There are so many topics in the news right now regarding the United States deficit, the sequestration and funding issues for original Medicare, as well as many other issues facing Americans that it becomes difficult to determine where we actually stand on certain issues. Medicare Pathways wants you to stay informed regarding the original Medicare program and potential changes to the Medicare program. One specific suggested resolution to the original Medicare funding issue is the suggestion by Congress of raising Medicare eligibility from age 65 to age 67. Congress has suggested that by raising the Medicare eligibility age would cut back on Medicare related expenses that burden the federal deficit. However, is raising the Medicare eligibility age from 65 to 67 the answer to Medicare’s funding issues?
What are the potential outcomes of raising the Medicare eligibility age from 65 to 67?
Consideration is being given to the benefits and setbacks of raising the Medicare eligibility from age 65 to age 67. Supporters of raising the age of Medicare eligibility believe that this change could potentially cut $148 billion between 2012 and 2021 while opponents see these “savings” being shifted from the government back to the people, resulting in an increase of $5.6 billion in individual out-of-pocket costs.
Raising the Medicare eligibility age from 65 to 67 will force seniors to find health insurance elsewhere
Raising Medicare eligibility from age 65 to age 67 will result in 5.4 million seniors trying to find health insurance coverage elsewhere, and an estimated 435,000 seniors could be uninsured each year. Removing 65 and 66 year olds from the Medicare beneficiary pool could result in higher original Medicare Part B premiums for the remaining original Medicare beneficiaries. Initially, fewer people enrolled in the original Medicare program would lower costs, but because this group of seniors accounts for the least expensive part of the original Medicare pool, the smaller number of remaining enrollees could see up to a 3% higher original Medicare Part B premium by raising Medicare eligibility from age 65 to age 67.
Will raising Medicare eligibility age from 65 to 67 affect other federally funded programs?
Raising the Medicare eligibility age from 65 to 67 would put a strain on other federally funded health care programs, as well as affect employers who provide health insurance benefits their workers. The employers may shift the costs of providing health insurance to the 65 and 66 year old individuals to all employees by increasing employees’ portion of the insurance premium. Low-income seniors will most likely enroll in state-run Medicaid programs to cover their health care costs. Raising the Medicare eligibility age from 65 to 67 could result in a $700 million annual increase in costs accrued by state governments.
What arguments are being made to support raising the Medicare eligibility age from 65 to 67?

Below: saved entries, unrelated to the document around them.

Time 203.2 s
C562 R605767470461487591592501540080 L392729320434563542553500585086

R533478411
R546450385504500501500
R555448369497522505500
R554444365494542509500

Those who support raising the Medicare eligibility from age 65 to 67 often cite the Affordable Care Act and its requirement that insurance companies sell policies to everyone regardless of medical history. This 2010 Affordable Healthcare Act also limits how much more these companies can charge older Americans to only three times as much as younger customers. Those who favor the age increase also refer to the fact that life expectancies have grown since the inception of the original Medicare program in 1965; therefore, supporters believe that raising Medicare eligibility from age 65 to age 67 would have little to no effect on the overall health of older Americans.
Supporters also refer to the Congressional Budget Office (CBO) report which reveals how Medicare spending would decrease by $148 billion if the eligibility age change were implemented between 2012 and 2021. Additionally, more people would choose to work longer and retire later, resulting in more 65 and 66 year old individuals getting health insurance through their employers.
What arguments are being made against raising the Medicare eligibility age from 65 to 67?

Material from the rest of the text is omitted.